Charles de Lorme, Delorme, d'lorm, or De l'Orme (1584 24 June 1678),[1] was a French medical doctor who practiced in several regions across Europe during the 17th century. Charles was the son of Jean Delorme (a professor at Montpellier University), who was the primary doctor to Marie de' Medici. This ultimately opened doors for Charles' medical career soon after he graduated from the University of Montpellier in 1607 at the age of 23. He first came to Paris after graduation to practice medicine under the watchful eye of his father, until he was ready to practice as a regular doctor on his own. There are no records of his marriages, except that he married for the third time at the age of 78. This wife died within a year.[4]

Charles De Lorme
1630 portrait by Jacques Callot
Born1584[1]
Died24 June 1678 (aged 9394)[1][2]
OccupationMedical doctor

Charles was the personal physician to several members of the royal family of the House of Medici from 1610 to 1650. He was the main doctor to Louis the Just after his father retired and additionally became the primary physician to the king's brother Gaston, Duke of Orléans starting in 1629.[5][6][7]

Charles was the chief physician of three French kings, Henri IV, Louis XIII and Louis XIV.[8] He was very reputable in his profession as a doctor.[9] He acquired the friendship of Cardinal Richelieu and Chancellor Pierre Séguier, who granted him a pension.[9]

Biography

One biography describes him as having nice features including a good complexion, and a strong distinct voice. He also had an excellent volubility of language, elegant ease of speech, and a good memory. He was generally open-minded, had a great wit, and spoke with authority. Charles claims he was a direct descendant of Jacques de L'Orme, one of those who worked on the reform of the Custom of Bourbonnais.[10]

Through his father's influence, a professor at the University of Montpellier, he learned Latin, Greek, Spanish and Italian. He also influenced Charles' education in the medical field. Charles did nine theses while he was a student at the University of Montpellier. They were in Latin and Greek and were published and sold in Paris in 1608.[11]
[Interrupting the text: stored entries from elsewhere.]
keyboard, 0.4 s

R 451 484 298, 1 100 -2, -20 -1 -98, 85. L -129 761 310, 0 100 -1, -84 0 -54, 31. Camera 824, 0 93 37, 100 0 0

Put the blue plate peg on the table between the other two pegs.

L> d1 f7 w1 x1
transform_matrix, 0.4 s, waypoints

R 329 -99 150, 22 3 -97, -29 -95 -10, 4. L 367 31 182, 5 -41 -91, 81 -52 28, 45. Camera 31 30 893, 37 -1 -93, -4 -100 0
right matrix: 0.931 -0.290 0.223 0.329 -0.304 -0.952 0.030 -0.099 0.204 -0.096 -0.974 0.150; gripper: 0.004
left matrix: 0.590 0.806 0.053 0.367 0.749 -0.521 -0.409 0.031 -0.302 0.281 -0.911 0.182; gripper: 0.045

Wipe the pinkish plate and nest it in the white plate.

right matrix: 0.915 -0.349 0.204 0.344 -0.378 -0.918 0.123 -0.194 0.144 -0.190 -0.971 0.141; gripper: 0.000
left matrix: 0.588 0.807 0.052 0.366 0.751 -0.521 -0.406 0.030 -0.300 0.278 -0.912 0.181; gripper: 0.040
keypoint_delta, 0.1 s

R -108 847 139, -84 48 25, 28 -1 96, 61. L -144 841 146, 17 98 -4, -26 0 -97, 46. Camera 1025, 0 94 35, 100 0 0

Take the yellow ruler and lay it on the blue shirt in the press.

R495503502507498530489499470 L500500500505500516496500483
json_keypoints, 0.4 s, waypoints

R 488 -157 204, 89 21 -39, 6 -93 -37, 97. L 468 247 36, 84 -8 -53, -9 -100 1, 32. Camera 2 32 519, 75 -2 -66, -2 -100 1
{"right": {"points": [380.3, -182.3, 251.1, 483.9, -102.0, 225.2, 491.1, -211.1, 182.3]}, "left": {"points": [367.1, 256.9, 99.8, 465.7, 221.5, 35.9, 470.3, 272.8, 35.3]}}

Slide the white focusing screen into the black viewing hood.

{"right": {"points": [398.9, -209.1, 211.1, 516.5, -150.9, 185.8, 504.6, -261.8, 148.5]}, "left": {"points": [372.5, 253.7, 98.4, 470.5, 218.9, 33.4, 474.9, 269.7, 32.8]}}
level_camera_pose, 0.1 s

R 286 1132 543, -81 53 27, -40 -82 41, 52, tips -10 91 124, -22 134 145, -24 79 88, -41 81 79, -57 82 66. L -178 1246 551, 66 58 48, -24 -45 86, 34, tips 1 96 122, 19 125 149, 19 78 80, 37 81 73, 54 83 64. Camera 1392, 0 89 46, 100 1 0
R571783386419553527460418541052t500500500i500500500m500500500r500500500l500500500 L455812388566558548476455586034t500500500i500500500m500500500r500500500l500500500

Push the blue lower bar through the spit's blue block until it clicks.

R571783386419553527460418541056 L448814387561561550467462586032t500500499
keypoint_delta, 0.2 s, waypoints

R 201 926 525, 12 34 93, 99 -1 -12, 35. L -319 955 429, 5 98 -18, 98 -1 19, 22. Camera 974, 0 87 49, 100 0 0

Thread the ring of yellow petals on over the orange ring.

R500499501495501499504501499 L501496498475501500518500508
The following are some of these theses.

  • Convient-il d'employer les mêmes remèdes avec les amants qu'avec les déments?
    Should one use the same remedies for lovers as are used for the insane?
  • Une fièvre pestilente peut-elle être intermittente?
    Can pestilential fever be intermittent?
  • La guimauve est-elle un être vivant, et a-t-elle les propriétés que lui accordent Dioscoride et Galien ?
    Is the althaea officinalis a living being, and does it have the properties which Pedanius Dioscorides and Galen ascribe to it?

The following were four theses, dedicated to the Chancellor de Sillery, that Charles wrote after October 30, 1607.[11]

  • La vie des rois, des princes et des grands est-elle moins exposée à la maladie et plus longue que telle des gens du peuple et des paysans?
    Are the lives of kings, princes and great men less exposed to disease and longer than common people and peasants?
  • Les vésicants sont-ils bons pour les douleurs arthritiques?
    Are blister-causing agents good for arthritis pain?
  • Peut-on préparer un poison qui tue à une époque déterminée?
    Can one prepare a poison that kills at a certain time?
  • Est-il permis, quand une femme enceinte souffre d'une maladie aiguë, de lui prescrire des abortifs?
    Is it permissible, when a pregnant woman suffers from an acute illness, to prescribe her an abortion?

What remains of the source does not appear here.